The comment above omits to mention the action keywords ctrlaltdel and shutdown. However, a quick read of /path-to-busybox-source/init/init.c gives full information:

• sysinit executes the command once (on system initialization) and waits for the command to complete before moving on.
• respawn executes the command once, and then again if the command exists or is killed. A common use of respawn is to restart the mechanism for logging in once a user has logged off.
• askfirst requires the user to press the Enter key before the command is run. A child process is created for the job of prompting for a response.

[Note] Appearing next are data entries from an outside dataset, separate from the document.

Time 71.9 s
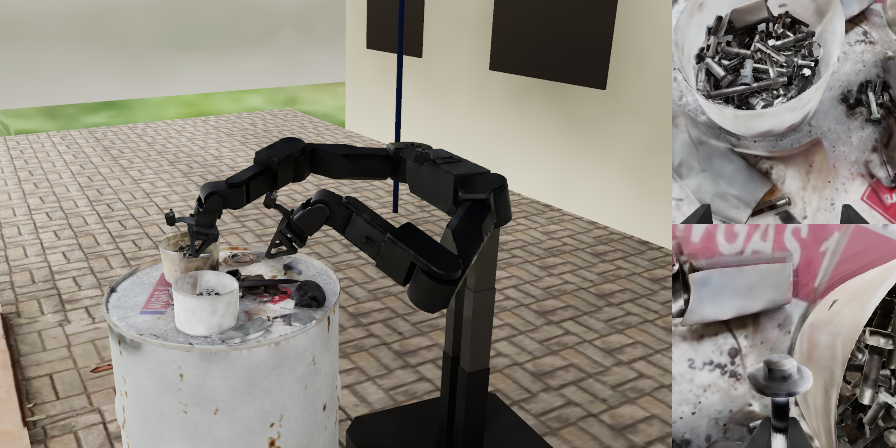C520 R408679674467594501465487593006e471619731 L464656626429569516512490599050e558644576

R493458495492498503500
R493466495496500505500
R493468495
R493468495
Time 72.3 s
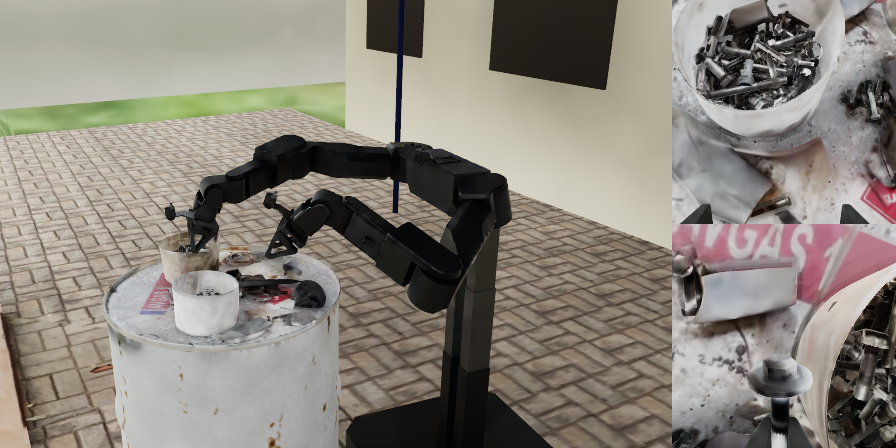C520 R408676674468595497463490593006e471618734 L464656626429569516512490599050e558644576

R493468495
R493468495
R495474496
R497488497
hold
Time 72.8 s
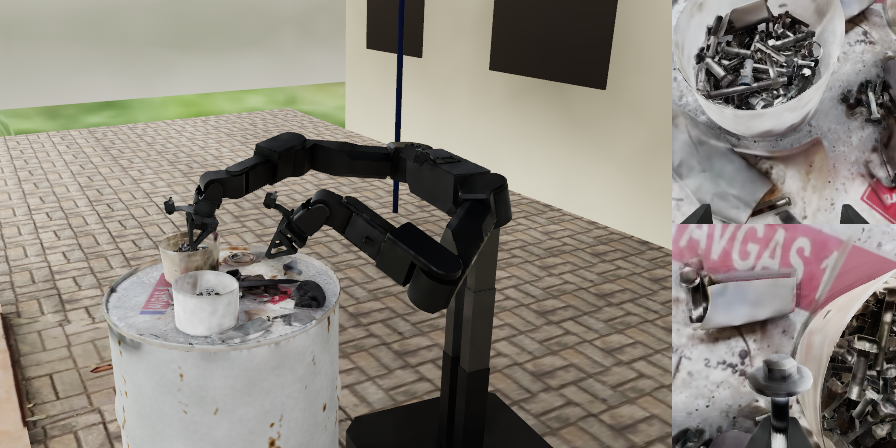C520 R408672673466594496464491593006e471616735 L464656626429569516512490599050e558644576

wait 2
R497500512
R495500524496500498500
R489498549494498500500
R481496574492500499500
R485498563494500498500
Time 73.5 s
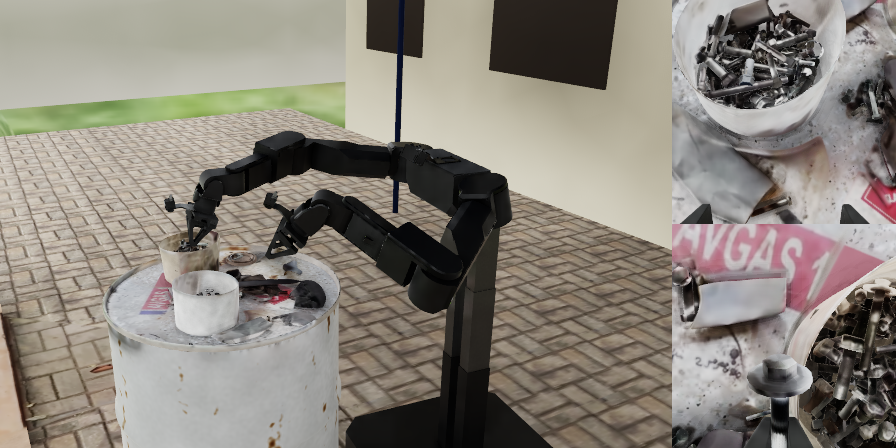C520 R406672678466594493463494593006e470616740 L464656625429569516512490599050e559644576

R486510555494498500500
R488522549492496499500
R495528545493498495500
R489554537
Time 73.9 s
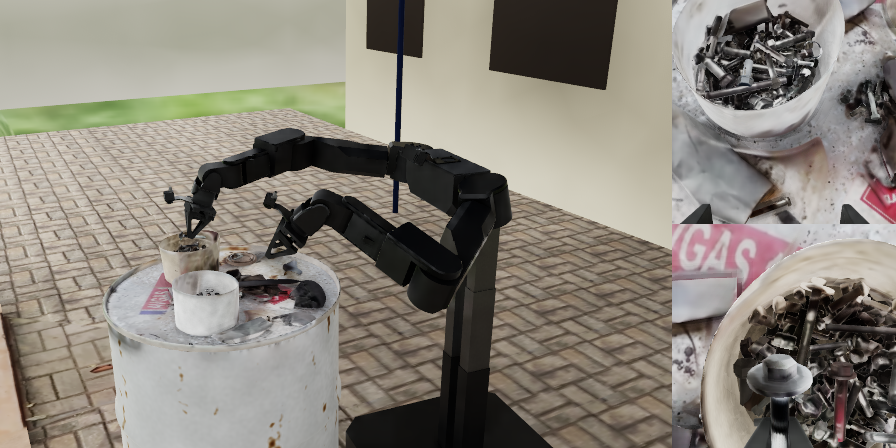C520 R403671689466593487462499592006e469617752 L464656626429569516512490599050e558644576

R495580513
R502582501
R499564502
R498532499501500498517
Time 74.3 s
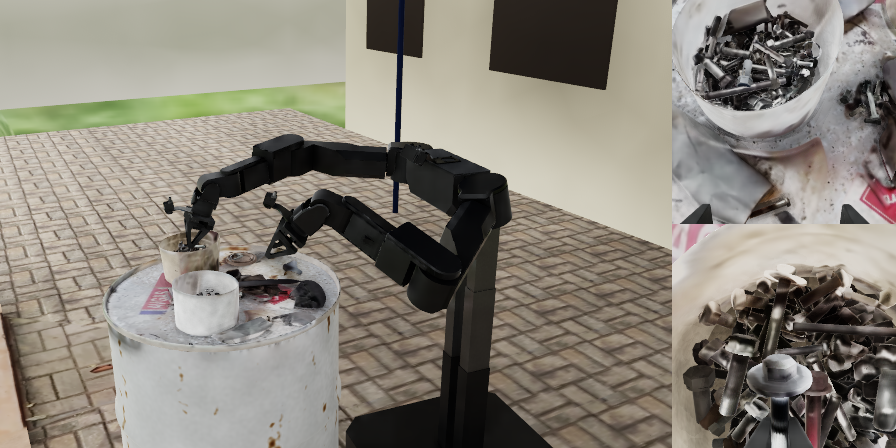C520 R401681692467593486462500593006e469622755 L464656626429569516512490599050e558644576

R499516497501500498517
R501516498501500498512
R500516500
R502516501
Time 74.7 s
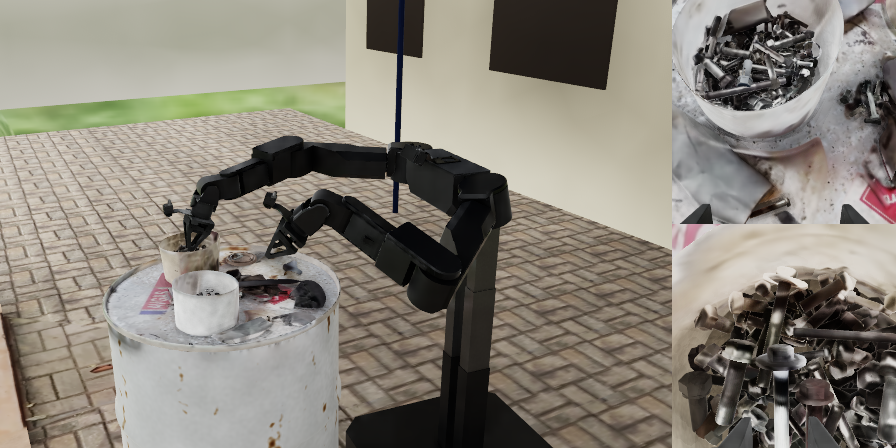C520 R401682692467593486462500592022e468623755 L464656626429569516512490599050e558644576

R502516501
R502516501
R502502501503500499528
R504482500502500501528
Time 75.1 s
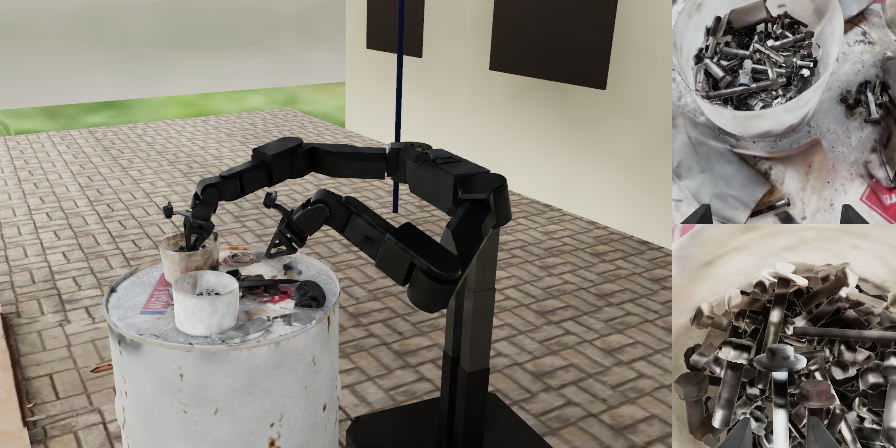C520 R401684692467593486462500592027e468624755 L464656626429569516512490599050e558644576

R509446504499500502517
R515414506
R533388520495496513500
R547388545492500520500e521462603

• wait will cause init to wait for the command to complete before moving on, like the sysinit entries. The difference is that all of the sysinit commands will be run before the wait ones. (This is regardless of the order in which they appear in /etc/inittab.)

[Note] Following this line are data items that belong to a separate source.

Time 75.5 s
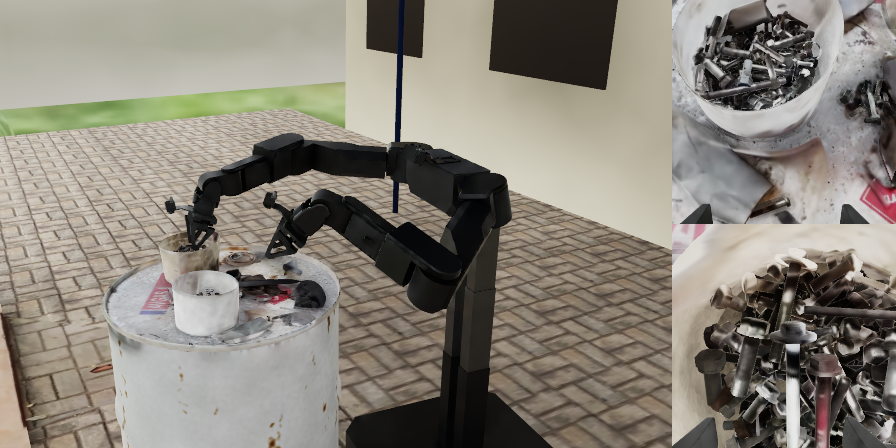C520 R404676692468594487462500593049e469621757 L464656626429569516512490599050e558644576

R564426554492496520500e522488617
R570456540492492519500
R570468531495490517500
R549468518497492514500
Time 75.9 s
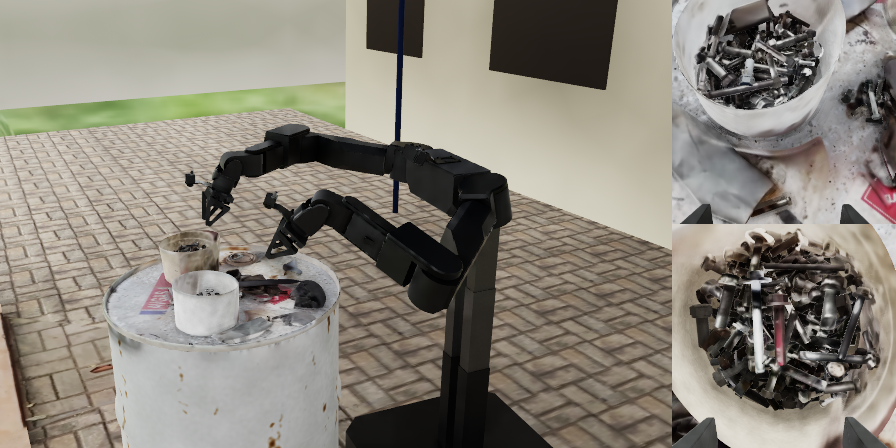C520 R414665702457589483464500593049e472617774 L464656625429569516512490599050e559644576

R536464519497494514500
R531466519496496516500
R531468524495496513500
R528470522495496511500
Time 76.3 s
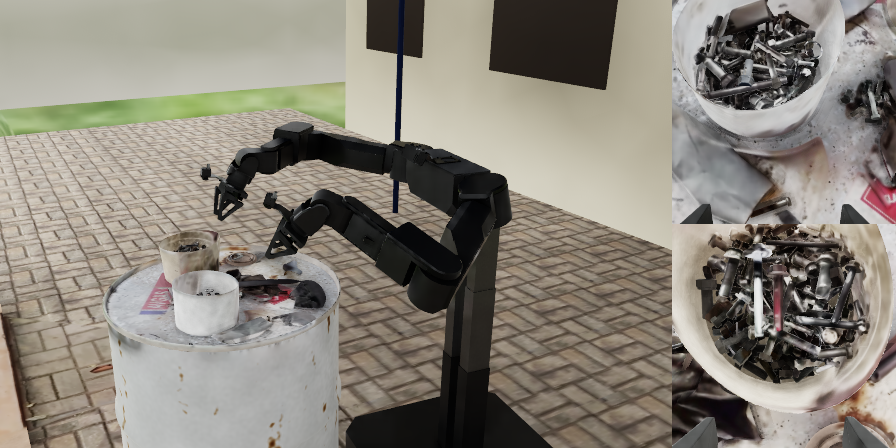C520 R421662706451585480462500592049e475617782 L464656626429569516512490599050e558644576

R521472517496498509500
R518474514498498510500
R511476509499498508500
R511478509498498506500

• once is run and forgotten: the process is not respawned if it exits.
• ctrlaltdel is run if so-called three finger salute (CTRL-ALT-DEL) has been pressed on the console.
• shutdown executes the commands and then the kernel will be halted or rebooted.

Labs

• Taking into account everything we have discussed so far, start with an empty root filesystem and create one yourself, using Busybox as the foundation. Make it so that you are able to at least do the following:
  • Log in as root, but also be able to create new users.
  • Execute programs written in C that depend on the standard library.